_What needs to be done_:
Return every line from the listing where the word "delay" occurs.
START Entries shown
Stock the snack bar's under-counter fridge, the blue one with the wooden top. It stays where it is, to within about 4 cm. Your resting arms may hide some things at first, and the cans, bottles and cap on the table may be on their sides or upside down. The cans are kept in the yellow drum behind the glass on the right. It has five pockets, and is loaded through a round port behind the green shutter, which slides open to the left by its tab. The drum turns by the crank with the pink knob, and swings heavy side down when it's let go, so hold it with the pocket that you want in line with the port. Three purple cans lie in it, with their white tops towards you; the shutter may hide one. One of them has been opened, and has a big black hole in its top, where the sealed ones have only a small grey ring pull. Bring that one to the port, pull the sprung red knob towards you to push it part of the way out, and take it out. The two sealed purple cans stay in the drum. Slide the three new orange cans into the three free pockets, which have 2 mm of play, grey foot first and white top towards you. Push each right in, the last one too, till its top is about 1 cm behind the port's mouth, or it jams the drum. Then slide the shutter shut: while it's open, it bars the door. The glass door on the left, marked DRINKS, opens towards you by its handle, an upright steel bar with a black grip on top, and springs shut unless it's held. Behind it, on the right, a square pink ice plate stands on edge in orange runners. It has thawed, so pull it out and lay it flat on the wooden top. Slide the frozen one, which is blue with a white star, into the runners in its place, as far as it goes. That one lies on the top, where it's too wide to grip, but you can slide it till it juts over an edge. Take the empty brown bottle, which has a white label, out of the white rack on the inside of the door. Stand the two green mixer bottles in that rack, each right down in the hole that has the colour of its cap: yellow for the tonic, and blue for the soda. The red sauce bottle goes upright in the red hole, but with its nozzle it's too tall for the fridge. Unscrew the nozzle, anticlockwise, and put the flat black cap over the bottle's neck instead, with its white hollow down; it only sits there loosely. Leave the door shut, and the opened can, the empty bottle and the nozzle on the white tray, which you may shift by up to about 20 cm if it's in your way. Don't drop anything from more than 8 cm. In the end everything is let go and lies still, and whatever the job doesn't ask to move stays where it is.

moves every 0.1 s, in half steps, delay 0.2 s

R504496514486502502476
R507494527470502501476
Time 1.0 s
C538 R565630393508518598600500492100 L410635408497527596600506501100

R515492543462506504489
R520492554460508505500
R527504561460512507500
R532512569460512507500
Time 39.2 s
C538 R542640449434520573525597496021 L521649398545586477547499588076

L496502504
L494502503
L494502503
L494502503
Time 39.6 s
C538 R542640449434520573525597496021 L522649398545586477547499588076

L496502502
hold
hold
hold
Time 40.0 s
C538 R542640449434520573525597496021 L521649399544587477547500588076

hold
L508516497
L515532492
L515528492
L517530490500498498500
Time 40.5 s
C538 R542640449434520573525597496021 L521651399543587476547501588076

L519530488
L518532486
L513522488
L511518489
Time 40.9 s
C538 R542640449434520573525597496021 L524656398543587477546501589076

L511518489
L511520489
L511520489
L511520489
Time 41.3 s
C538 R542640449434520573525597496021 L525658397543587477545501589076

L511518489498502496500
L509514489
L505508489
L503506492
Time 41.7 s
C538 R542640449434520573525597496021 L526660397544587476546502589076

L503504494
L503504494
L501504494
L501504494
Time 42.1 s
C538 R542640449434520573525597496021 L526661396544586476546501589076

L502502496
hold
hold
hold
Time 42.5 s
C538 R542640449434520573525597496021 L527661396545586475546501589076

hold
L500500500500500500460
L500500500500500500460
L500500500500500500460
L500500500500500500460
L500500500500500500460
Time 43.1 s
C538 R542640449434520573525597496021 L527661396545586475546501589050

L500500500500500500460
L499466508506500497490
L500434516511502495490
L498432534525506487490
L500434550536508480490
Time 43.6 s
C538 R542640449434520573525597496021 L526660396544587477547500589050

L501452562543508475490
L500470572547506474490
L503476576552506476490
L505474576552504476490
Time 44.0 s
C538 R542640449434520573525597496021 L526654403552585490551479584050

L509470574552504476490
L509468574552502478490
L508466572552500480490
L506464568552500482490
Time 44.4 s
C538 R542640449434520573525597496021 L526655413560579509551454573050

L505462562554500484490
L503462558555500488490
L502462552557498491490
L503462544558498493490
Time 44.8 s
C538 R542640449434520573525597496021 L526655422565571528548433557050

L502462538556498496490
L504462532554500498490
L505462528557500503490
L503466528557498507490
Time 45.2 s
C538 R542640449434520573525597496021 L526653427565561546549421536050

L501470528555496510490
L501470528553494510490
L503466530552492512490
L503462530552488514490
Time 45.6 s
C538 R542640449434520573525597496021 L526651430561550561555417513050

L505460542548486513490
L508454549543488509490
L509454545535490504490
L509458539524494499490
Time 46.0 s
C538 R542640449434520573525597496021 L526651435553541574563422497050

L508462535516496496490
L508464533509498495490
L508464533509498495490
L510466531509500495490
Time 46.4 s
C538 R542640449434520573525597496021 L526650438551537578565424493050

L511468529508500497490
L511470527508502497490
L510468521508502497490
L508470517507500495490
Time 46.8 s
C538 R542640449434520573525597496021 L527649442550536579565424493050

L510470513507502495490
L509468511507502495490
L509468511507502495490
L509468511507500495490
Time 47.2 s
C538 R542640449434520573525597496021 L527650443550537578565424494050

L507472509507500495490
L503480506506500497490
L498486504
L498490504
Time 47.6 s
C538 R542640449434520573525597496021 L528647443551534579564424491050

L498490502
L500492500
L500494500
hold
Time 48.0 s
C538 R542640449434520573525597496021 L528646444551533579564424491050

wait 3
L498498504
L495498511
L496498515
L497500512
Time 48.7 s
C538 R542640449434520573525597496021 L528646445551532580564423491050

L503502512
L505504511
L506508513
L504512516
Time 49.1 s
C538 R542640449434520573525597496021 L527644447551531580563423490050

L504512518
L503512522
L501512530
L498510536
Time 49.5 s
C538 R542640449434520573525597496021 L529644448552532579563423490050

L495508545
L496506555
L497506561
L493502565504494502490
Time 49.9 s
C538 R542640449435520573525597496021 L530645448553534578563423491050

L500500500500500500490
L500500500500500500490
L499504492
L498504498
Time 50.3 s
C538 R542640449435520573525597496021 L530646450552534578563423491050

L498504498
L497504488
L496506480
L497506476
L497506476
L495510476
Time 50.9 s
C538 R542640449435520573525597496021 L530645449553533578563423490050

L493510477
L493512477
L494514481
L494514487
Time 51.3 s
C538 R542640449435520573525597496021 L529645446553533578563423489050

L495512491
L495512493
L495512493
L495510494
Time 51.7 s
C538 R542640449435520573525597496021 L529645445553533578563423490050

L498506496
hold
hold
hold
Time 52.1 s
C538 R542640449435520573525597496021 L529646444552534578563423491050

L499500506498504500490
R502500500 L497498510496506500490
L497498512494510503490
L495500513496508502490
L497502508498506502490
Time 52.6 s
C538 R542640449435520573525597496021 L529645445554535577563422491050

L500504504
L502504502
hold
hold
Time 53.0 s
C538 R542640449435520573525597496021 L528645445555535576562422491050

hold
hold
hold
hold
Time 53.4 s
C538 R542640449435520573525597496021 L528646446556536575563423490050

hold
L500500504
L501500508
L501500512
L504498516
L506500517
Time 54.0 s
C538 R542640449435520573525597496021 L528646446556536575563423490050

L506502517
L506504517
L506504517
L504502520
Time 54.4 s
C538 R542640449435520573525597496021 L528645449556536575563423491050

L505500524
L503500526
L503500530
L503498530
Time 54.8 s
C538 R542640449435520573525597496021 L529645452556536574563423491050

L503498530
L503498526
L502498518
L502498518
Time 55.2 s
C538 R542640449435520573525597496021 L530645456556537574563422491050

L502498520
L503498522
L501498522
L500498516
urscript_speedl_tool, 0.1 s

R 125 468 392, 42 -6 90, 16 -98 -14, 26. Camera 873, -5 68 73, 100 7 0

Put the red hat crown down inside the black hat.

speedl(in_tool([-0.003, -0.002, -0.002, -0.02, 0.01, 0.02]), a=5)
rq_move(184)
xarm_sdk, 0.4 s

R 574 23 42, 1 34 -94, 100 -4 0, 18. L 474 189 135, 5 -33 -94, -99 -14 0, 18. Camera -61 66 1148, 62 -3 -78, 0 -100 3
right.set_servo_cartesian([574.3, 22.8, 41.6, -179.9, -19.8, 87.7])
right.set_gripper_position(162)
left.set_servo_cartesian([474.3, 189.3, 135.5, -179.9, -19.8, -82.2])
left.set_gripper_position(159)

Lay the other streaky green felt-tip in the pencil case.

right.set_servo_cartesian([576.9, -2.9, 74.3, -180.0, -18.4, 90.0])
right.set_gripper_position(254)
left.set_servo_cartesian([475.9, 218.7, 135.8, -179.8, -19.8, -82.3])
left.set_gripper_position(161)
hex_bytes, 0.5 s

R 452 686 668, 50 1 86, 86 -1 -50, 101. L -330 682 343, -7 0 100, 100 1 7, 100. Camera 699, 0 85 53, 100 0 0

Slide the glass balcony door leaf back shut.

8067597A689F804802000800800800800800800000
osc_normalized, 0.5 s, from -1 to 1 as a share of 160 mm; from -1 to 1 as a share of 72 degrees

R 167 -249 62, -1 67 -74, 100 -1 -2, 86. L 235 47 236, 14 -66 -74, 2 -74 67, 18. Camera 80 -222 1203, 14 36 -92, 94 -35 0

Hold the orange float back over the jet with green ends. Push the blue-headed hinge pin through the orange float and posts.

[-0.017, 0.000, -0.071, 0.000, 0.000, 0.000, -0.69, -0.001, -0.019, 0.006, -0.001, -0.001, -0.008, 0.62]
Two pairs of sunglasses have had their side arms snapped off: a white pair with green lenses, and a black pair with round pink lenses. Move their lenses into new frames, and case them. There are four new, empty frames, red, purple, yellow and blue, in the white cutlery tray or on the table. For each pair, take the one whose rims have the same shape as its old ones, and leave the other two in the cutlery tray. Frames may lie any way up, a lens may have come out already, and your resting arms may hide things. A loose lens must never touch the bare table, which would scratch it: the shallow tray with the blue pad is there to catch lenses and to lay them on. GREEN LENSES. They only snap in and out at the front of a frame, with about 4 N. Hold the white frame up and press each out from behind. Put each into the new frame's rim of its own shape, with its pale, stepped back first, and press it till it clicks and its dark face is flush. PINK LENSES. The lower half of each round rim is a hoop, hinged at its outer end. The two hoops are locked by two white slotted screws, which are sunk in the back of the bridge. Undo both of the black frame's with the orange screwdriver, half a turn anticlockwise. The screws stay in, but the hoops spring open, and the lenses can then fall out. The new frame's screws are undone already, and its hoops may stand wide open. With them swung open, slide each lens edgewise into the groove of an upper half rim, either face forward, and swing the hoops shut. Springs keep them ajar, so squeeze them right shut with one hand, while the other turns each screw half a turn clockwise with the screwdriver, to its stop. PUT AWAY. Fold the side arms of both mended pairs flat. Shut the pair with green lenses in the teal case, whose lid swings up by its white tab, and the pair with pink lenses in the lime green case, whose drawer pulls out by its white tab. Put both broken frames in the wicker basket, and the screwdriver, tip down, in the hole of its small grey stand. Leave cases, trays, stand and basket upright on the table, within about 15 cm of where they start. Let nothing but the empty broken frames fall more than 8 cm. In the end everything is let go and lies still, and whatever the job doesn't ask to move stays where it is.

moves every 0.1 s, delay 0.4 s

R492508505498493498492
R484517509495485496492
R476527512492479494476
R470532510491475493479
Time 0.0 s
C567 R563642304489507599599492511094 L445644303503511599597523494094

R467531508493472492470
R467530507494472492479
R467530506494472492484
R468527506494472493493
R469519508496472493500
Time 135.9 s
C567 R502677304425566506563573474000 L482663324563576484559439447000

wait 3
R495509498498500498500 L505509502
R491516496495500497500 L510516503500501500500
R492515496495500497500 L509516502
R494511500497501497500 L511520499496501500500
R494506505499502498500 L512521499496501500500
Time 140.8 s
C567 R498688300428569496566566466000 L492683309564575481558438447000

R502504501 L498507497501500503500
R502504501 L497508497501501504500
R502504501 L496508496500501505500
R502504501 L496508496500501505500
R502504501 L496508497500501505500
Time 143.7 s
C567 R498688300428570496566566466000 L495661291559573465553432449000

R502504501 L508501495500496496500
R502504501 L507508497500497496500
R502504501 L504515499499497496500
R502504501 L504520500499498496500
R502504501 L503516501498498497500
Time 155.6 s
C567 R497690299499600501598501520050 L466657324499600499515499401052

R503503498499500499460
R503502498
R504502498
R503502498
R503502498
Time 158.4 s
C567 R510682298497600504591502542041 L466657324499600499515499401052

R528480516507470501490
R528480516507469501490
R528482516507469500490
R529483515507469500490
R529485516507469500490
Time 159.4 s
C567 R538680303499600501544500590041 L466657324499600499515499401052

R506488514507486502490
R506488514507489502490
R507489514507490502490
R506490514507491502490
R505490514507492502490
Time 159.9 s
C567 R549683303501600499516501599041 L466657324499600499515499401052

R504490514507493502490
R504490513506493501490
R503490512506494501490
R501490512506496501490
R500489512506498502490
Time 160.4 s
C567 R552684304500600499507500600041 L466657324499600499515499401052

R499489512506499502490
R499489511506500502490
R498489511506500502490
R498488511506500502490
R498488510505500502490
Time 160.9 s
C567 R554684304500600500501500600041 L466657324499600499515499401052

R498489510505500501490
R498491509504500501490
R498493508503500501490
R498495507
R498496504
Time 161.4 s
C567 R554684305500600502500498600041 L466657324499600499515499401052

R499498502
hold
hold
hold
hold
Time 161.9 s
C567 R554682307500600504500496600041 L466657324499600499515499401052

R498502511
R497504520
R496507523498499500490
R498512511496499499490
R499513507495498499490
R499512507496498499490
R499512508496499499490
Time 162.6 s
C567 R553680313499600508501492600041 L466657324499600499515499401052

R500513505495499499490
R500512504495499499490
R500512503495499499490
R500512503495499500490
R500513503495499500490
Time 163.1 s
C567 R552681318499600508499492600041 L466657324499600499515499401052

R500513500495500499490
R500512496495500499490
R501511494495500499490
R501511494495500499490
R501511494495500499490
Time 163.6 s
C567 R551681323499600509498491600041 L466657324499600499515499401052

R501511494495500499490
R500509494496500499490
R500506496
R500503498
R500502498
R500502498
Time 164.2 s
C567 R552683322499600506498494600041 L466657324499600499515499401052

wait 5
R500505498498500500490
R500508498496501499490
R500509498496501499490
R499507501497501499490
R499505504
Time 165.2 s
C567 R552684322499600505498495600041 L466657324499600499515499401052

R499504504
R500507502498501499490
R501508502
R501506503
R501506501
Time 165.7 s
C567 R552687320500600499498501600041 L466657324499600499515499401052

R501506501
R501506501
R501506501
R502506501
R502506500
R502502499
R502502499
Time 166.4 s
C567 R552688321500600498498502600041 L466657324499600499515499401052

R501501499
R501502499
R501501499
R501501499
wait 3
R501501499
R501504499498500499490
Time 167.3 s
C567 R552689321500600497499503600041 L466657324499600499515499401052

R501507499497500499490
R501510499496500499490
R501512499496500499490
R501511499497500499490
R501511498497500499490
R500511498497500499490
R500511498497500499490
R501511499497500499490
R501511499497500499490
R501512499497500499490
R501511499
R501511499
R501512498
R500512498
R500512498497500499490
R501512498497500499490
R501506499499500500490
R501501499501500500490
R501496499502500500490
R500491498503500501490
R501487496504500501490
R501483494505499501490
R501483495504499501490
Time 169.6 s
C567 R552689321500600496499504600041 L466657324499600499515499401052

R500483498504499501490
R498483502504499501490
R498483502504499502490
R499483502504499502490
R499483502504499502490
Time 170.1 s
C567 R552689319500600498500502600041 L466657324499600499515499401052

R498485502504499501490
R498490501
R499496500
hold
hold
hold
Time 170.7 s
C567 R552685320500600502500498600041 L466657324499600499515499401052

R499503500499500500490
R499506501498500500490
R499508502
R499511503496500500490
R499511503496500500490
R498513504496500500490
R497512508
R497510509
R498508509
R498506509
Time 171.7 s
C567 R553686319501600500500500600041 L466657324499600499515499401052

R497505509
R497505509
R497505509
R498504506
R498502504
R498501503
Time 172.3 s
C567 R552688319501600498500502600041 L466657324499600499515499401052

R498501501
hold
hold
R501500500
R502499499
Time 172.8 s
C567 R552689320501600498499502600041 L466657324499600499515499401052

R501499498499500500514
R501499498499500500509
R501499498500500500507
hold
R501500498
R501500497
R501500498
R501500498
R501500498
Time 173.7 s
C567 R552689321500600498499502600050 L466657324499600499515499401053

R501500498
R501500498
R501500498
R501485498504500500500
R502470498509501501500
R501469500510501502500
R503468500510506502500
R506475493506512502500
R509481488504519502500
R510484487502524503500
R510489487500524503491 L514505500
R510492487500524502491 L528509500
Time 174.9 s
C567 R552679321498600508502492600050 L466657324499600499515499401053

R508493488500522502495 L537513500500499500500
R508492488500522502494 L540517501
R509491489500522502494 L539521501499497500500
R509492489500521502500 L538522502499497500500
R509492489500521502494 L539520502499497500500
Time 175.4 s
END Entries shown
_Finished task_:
moves every 0.1 s, in half steps, delay 0.2 s
moves every 0.1 s, delay 0.4 s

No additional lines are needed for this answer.